Go back to the basic quicksort algorithm and review the video animation above. We can see that there is unnecessary movement going on.

We end up with the pivot value of the turn, with the large number to its right and the small number to its left. But this pivot value fits the criteria and goes where it shouldn’t go every time. I think the place in front of it do not move, such as a trip to the end of their own to go to the place, reduce the consumption of time.

Video animation

Animation address

Code

Result

In exchange [5, 1, 2, 3, 7, 4, 8, 6, 9] in exchange [5, 1, 2, 3, 4, 7, 8, 6, 9] in exchange [4, 1, 2, 3, 5, 7, 8, 6, 9] Calculate the pivot value 5 and the corresponding subscript 4 exchange [3, 1, 2, 4, 5, 7, 8, 6, 9] [1, 2, 3, 4, 5, 7, 8, 6, 9] [1, 2, 3, 4, 5, 7, 8, 6, 9] [1, 2, 3, 4, 5, 7, 6, 8, 9] 5, 6, 7, 8, 9] figure out the pivot value 7 and the corresponding subscript 6 figure out the pivot value 8 and the corresponding subscript 7

Optimize recursive operations

We all know that recursion has some effect on performance, and there are two recursive operations at the end of quickSort. If the sequence to be sorted is extremely unbalanced, the depth of the recursion is close to the height of n (without the advantage of dichotomy). This is also the worst time complexity O(n^2), not O(nlogn) in equilibrium.

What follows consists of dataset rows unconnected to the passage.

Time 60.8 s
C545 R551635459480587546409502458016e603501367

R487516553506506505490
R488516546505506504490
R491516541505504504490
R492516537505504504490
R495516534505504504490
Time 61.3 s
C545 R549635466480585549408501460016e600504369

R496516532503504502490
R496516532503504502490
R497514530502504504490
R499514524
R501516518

Slow time is fine, but the stack size is also limited. Each recursive operation consumes a certain amount of stack space. The more arguments a function has, the more space each recursive call consumes.

If you can reduce recursion, the performance is greatly improved.

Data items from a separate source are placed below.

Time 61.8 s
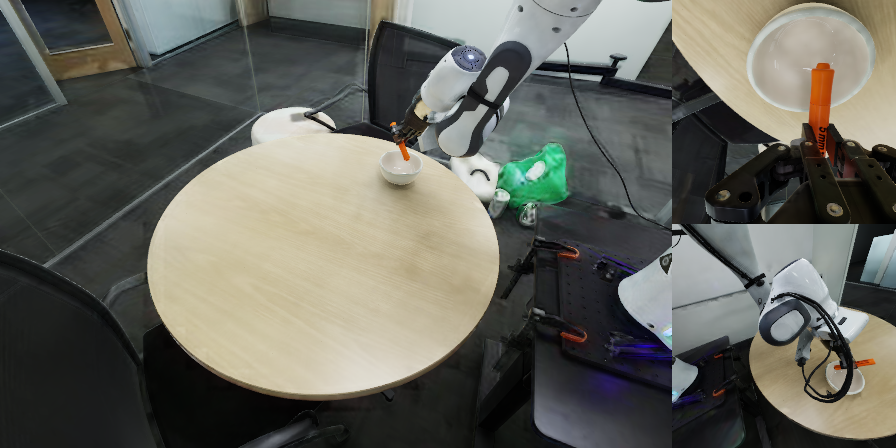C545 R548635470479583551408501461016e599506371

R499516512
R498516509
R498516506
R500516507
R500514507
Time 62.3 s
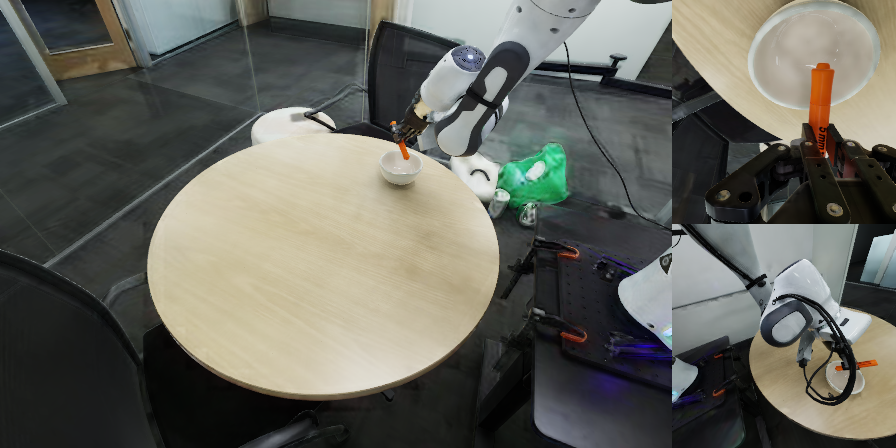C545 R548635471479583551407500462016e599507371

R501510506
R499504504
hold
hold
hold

So how do you optimize recursive operations?

Look at the following code.

Code

Result

Exchanged [2, 1, 9, 3, 7, 4, 8, 6, 5] exchanged [2, 1, 5, 3, 7, 4, 8, 6, 9] in exchange [2, 1, 4, 3, 7, 5, 8, 6, 9] in exchange [2, 1, 4, 3, 5, 7, 8, 6, 9] calculate the pivot value 5 and the corresponding subscript 4 exchange [1, 2, 3, 3, 5, 7, 8, 6, 9] calculate the pivot value 2 and the corresponding subscript 1 exchange [1, 2, 3, 4, 5, 7, 8, 6, [1, 2, 3, 4, 5, 6, 8, 7, 9] calculate the pivot value 7 and the corresponding subscript 6 calculate the pivot value 8 and the corresponding subscript 7

The execution result is the same as the previous two results. That’s a good way to do it. We change if to while, and after one recursion, low is no longer useful, so we assign pivot + 1 to low as the next argument. And as you can see, it’s all the same.

Therefore, using an iterative rather than recursive approach can reduce the stack depth and improve overall performance.